Валентина, со своей стороны, не так ясно разбираясь в своих чувствах, как Федер (ей было всего двадцать два года, и бóльшую часть своей жизни она провела в монастыре), начинала серьезно упрекать себя. Она часто повторяла себе: «Но ведь в наших отношениях нет ничего предосудительного». Затем она сделала открытие, что без конца думает о Федере. Потом, к невыразимому своему стыду, она заметила, что ее непреодолимо тянет к Федеру, когда его нет с ней. Она купила банальную литографию, вставила ее в рамку и на высоте четырех футов повесила над фортепьяно: ей показалось, будто один из изображенных на ней мужчин обладал сходством с Федером. Чтобы оправдать присутствие этой литографии, она купила семь других. Сидя одна в своей комнате, погруженная в мечты, она нередко осыпала поцелуями стекло, под которым находилось изображение походившего на Федера молодого солдата. Как мы уже сказали, диалоги молодых людей не заслужили бы упрека со стороны самых почтенных и самых высоконравственных людей, только этим людям не следовало бы чересчур внимательно следить за их взглядами.

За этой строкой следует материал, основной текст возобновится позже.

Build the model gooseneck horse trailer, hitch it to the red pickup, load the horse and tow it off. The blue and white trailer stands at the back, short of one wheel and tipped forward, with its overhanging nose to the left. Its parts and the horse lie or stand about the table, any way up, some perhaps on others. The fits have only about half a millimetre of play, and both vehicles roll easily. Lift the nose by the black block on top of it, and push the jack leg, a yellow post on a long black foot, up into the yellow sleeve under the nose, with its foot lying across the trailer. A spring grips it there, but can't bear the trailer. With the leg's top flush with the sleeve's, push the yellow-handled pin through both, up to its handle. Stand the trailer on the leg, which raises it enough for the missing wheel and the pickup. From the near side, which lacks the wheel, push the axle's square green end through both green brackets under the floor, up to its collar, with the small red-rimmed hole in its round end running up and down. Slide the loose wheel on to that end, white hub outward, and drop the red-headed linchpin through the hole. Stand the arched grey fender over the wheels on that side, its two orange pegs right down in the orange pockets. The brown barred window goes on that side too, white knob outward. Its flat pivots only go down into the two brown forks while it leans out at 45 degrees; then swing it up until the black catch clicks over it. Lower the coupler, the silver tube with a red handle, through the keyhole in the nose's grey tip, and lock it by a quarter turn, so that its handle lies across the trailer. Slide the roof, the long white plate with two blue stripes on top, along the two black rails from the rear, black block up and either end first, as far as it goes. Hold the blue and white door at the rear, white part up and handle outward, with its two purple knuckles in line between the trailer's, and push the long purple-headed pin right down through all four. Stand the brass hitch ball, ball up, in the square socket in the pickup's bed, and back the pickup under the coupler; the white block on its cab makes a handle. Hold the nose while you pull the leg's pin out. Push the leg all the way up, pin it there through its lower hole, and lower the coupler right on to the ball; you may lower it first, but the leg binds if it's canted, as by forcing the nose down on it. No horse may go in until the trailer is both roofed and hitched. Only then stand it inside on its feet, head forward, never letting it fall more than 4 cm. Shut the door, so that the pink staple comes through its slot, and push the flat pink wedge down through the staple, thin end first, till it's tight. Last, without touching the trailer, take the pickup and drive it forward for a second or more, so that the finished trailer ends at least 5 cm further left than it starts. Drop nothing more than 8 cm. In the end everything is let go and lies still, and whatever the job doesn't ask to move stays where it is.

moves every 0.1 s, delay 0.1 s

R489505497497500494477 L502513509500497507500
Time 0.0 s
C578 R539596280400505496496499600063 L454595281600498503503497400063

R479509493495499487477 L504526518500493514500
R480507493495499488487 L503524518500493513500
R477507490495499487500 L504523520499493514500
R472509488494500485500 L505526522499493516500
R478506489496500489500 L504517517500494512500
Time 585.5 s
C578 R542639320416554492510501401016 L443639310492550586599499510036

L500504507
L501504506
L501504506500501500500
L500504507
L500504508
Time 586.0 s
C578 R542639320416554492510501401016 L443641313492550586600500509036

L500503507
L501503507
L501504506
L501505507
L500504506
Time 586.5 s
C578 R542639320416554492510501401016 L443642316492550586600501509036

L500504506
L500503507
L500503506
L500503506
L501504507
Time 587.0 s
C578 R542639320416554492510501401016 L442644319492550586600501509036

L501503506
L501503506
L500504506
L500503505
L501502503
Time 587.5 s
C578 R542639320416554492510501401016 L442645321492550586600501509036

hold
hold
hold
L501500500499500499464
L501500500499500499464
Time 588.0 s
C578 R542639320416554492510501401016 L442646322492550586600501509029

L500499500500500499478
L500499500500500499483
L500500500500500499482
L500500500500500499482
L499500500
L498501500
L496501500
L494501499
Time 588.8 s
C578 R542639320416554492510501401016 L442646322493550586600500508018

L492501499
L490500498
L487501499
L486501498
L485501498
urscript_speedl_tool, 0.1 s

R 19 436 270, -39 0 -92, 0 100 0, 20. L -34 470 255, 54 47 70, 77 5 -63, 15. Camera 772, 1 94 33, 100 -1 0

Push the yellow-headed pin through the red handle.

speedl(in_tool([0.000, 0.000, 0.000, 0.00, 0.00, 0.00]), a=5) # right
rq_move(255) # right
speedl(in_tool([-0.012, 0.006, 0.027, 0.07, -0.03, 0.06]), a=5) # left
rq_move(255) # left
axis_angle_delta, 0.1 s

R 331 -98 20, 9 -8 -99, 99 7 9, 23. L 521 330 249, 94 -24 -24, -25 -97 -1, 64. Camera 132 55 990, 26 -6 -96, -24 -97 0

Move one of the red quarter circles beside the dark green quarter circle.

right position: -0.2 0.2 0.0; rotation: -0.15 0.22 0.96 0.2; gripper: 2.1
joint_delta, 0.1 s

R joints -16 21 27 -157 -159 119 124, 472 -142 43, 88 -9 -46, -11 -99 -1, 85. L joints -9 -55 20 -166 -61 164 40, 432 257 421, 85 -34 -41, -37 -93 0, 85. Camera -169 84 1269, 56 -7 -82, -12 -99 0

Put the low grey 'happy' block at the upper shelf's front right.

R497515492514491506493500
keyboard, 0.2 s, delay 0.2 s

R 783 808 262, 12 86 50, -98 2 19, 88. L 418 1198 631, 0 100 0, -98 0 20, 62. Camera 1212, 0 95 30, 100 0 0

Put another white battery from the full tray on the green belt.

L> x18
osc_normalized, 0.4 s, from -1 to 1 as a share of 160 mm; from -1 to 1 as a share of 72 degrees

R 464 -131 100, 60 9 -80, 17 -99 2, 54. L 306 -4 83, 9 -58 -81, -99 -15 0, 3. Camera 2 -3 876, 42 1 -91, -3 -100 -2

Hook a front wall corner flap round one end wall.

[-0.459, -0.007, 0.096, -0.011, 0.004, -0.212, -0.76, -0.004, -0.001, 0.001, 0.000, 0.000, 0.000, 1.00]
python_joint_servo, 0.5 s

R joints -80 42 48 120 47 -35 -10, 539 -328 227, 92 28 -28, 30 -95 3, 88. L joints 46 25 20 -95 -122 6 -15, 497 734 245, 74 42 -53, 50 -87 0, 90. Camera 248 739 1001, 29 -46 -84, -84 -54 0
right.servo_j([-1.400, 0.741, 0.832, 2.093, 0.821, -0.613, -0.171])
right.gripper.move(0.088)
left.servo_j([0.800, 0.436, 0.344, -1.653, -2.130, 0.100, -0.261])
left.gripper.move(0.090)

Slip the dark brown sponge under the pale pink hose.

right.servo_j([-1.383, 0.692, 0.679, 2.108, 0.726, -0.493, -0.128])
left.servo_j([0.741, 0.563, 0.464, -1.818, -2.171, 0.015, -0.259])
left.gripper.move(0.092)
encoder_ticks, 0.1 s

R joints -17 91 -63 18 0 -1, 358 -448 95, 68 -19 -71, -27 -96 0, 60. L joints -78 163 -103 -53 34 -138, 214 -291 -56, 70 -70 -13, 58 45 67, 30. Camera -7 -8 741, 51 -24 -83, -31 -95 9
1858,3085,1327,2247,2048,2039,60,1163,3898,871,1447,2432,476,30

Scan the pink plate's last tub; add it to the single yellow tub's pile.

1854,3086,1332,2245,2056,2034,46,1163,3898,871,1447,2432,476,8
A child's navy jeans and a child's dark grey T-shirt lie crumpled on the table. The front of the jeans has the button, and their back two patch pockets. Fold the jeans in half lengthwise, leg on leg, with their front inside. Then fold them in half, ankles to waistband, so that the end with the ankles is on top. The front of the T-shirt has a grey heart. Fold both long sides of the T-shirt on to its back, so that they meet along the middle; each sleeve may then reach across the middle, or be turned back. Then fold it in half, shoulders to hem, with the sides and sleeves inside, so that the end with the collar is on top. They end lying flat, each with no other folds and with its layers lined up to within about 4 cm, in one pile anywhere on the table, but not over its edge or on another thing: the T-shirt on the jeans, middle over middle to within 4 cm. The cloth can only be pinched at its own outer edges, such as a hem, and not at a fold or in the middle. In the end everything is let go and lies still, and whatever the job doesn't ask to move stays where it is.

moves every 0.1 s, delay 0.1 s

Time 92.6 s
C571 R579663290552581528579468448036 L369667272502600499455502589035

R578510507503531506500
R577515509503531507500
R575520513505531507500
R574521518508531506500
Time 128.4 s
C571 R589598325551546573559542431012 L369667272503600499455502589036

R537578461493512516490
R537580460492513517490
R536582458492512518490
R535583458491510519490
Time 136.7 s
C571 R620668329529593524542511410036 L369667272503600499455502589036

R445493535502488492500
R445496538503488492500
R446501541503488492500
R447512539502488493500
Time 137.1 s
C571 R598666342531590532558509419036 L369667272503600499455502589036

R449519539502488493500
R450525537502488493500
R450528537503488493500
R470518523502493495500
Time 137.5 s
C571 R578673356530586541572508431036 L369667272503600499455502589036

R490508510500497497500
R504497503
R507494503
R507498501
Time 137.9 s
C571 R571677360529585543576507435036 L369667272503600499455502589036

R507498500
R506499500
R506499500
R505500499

Результатом угрызений совести Валентины и системы поведения Федера явилось то, что он без любви совершал поступки, говорившие о самой сильной страсти. Так, например, много времени спустя после окончания портрета-миниатюры Валентина пожелала осмотреть ателье художника. Воспользовавшись моментом, когда Делангль и два или три спутника г-жи Буассо рассматривали прекрасную картину Рембрандта, Федер перевернул одно из полотен, делавших его ателье неплохой картинной галереей, и показал Валентине великолепный портрет, написанный масляными красками и изображавший монахиню: это был превосходный портрет самой Валентины. Она сильно покраснела, и Федер поспешил присоединиться к обществу Делангля. Но когда г-жа Буассо собралась уходить, он сказал ей, казалось бы, с самым равнодушным видом:
— Я взял на себя смелость показать вам портрет этой монахини не случайно. В моих глазах этой вещи нет цены, но даю вам слово, что если вы не скажете сейчас: «Я дарю вам ее», — я завтра же отнесу эту картину в лес Монморанси и сожгу ее.